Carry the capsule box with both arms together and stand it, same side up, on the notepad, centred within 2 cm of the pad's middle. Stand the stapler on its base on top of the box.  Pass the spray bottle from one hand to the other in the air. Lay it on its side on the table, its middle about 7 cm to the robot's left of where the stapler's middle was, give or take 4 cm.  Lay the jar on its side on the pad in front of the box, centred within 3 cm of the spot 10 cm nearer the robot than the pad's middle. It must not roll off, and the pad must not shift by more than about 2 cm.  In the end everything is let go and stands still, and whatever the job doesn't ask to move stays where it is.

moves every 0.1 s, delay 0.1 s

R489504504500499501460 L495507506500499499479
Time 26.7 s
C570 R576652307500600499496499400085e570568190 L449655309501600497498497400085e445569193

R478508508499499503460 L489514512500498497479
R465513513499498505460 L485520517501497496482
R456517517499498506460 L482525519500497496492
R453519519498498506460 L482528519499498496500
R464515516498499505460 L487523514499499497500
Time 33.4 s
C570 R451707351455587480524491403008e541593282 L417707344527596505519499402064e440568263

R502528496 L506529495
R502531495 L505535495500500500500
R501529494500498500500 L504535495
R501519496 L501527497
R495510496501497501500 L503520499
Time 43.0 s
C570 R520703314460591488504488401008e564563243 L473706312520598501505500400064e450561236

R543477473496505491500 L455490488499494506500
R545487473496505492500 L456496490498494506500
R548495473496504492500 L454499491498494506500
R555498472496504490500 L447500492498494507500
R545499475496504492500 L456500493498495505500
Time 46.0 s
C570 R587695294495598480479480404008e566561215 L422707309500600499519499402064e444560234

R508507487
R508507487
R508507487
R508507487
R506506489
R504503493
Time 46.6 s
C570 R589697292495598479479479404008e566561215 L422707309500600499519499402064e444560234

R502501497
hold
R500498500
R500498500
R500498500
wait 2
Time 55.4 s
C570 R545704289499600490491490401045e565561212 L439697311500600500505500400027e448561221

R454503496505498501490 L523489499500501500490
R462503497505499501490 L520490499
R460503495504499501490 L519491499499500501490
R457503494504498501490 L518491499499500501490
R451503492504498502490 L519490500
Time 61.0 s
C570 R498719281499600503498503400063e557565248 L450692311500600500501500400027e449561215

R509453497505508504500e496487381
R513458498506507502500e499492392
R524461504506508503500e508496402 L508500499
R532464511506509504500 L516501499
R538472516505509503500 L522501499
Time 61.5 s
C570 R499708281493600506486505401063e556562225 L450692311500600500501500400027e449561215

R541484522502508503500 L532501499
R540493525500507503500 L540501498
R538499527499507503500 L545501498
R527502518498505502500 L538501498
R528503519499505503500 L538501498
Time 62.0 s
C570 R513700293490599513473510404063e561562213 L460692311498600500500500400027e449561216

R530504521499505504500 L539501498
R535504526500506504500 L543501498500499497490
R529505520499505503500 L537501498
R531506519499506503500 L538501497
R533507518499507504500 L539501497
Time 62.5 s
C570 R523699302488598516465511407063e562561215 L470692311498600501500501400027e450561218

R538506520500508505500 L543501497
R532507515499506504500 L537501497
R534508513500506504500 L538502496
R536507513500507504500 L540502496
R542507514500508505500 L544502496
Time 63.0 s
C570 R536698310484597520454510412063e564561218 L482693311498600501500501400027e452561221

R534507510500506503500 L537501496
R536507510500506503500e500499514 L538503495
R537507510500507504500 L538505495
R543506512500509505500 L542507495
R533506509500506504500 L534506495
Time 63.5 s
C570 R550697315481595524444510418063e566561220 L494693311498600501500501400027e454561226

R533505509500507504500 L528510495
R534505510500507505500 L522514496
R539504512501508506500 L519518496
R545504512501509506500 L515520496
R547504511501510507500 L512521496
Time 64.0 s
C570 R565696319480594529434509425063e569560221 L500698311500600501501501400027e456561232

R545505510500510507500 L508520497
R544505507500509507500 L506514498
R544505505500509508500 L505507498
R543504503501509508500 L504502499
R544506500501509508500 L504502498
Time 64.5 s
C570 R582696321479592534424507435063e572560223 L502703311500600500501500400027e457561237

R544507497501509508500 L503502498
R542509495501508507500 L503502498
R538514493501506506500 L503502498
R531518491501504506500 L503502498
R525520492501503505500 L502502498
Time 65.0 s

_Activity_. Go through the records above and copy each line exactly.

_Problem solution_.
Carry the capsule box with both arms together and stand it, same side up, on the notepad, centred within 2 cm of the pad's middle. Stand the stapler on its base on top of the box.  Pass the spray bottle from one hand to the other in the air. Lay it on its side on the table, its middle about 7 cm to the robot's left of where the stapler's middle was, give or take 4 cm.  Lay the jar on its side on the pad in front of the box, centred within 3 cm of the spot 10 cm nearer the robot than the pad's middle. It must not roll off, and the pad must not shift by more than about 2 cm.  In the end everything is let go and stands still, and whatever the job doesn't ask to move stays where it is.

moves every 0.1 s, delay 0.1 s

R489504504500499501460 L495507506500499499479
Time 26.7 s
C570 R576652307500600499496499400085e570568190 L449655309501600497498497400085e445569193

R478508508499499503460 L489514512500498497479
R465513513499498505460 L485520517501497496482
R456517517499498506460 L482525519500497496492
R453519519498498506460 L482528519499498496500
R464515516498499505460 L487523514499499497500
Time 33.4 s
C570 R451707351455587480524491403008e541593282 L417707344527596505519499402064e440568263

R502528496 L506529495
R502531495 L505535495500500500500
R501529494500498500500 L504535495
R501519496 L501527497
R495510496501497501500 L503520499
Time 43.0 s
C570 R520703314460591488504488401008e564563243 L473706312520598501505500400064e450561236

R543477473496505491500 L455490488499494506500
R545487473496505492500 L456496490498494506500
R548495473496504492500 L454499491498494506500
R555498472496504490500 L447500492498494507500
R545499475496504492500 L456500493498495505500
Time 46.0 s
C570 R587695294495598480479480404008e566561215 L422707309500600499519499402064e444560234

R508507487
R508507487
R508507487
R508507487
R506506489
R504503493
Time 46.6 s
C570 R589697292495598479479479404008e566561215 L422707309500600499519499402064e444560234

R502501497
hold
R500498500
R500498500
R500498500
wait 2
Time 55.4 s
C570 R545704289499600490491490401045e565561212 L439697311500600500505500400027e448561221

R454503496505498501490 L523489499500501500490
R462503497505499501490 L520490499
R460503495504499501490 L519491499499500501490
R457503494504498501490 L518491499499500501490
R451503492504498502490 L519490500
Time 61.0 s
C570 R498719281499600503498503400063e557565248 L450692311500600500501500400027e449561215

R509453497505508504500e496487381
R513458498506507502500e499492392
R524461504506508503500e508496402 L508500499
R532464511506509504500 L516501499
R538472516505509503500 L522501499
Time 61.5 s
C570 R499708281493600506486505401063e556562225 L450692311500600500501500400027e449561215

R541484522502508503500 L532501499
R540493525500507503500 L540501498
R538499527499507503500 L545501498
R527502518498505502500 L538501498
R528503519499505503500 L538501498
Time 62.0 s
C570 R513700293490599513473510404063e561562213 L460692311498600500500500400027e449561216

R530504521499505504500 L539501498
R535504526500506504500 L543501498500499497490
R529505520499505503500 L537501498
R531506519499506503500 L538501497
R533507518499507504500 L539501497
Time 62.5 s
C570 R523699302488598516465511407063e562561215 L470692311498600501500501400027e450561218

R538506520500508505500 L543501497
R532507515499506504500 L537501497
R534508513500506504500 L538502496
R536507513500507504500 L540502496
R542507514500508505500 L544502496
Time 63.0 s
C570 R536698310484597520454510412063e564561218 L482693311498600501500501400027e452561221

R534507510500506503500 L537501496
R536507510500506503500e500499514 L538503495
R537507510500507504500 L538505495
R543506512500509505500 L542507495
R533506509500506504500 L534506495
Time 63.5 s
C570 R550697315481595524444510418063e566561220 L494693311498600501500501400027e454561226

R533505509500507504500 L528510495
R534505510500507505500 L522514496
R539504512501508506500 L519518496
R545504512501509506500 L515520496
R547504511501510507500 L512521496
Time 64.0 s
C570 R565696319480594529434509425063e569560221 L500698311500600501501501400027e456561232

R545505510500510507500 L508520497
R544505507500509507500 L506514498
R544505505500509508500 L505507498
R543504503501509508500 L504502499
R544506500501509508500 L504502498
Time 64.5 s
C570 R582696321479592534424507435063e572560223 L502703311500600500501500400027e457561237

R544507497501509508500 L503502498
R542509495501508507500 L503502498
R538514493501506506500 L503502498
R531518491501504506500 L503502498
R525520492501503505500 L502502498
Time 65.0 s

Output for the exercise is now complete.